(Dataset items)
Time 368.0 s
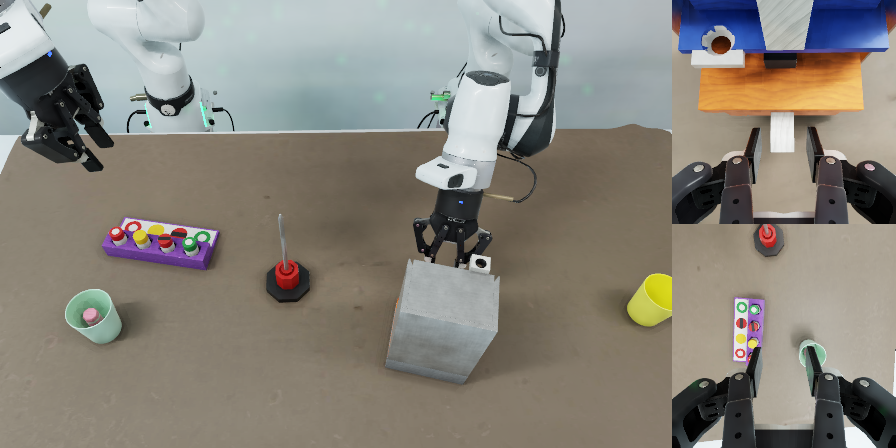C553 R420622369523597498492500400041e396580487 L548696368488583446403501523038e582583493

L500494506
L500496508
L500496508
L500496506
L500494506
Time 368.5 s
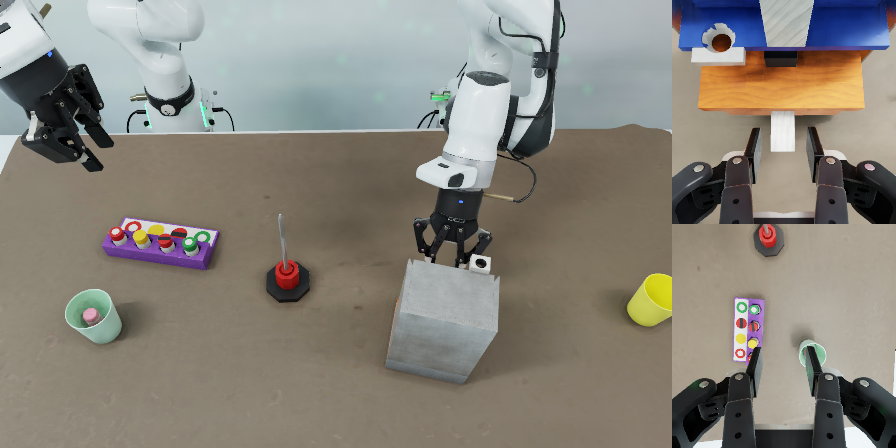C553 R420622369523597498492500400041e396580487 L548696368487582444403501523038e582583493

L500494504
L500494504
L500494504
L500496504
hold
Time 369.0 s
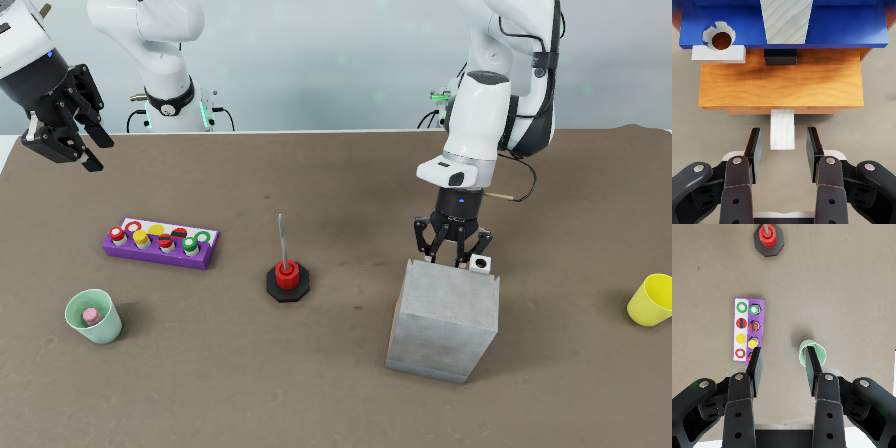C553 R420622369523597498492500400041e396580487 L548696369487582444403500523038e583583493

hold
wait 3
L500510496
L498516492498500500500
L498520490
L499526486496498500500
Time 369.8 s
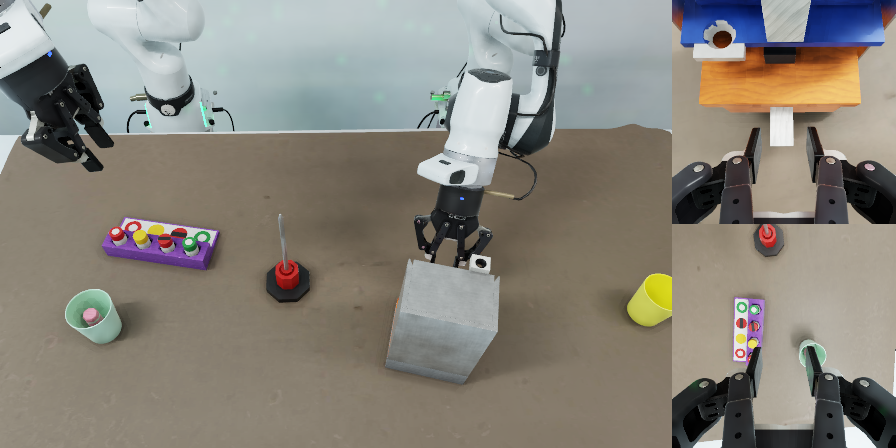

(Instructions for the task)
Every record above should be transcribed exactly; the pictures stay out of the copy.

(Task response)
Time 368.0 s
C553 R420622369523597498492500400041e396580487 L548696368488583446403501523038e582583493

L500494506
L500496508
L500496508
L500496506
L500494506
Time 368.5 s
C553 R420622369523597498492500400041e396580487 L548696368487582444403501523038e582583493

L500494504
L500494504
L500494504
L500496504
hold
Time 369.0 s
C553 R420622369523597498492500400041e396580487 L548696369487582444403500523038e583583493

hold
wait 3
L500510496
L498516492498500500500
L498520490
L499526486496498500500
Time 369.8 s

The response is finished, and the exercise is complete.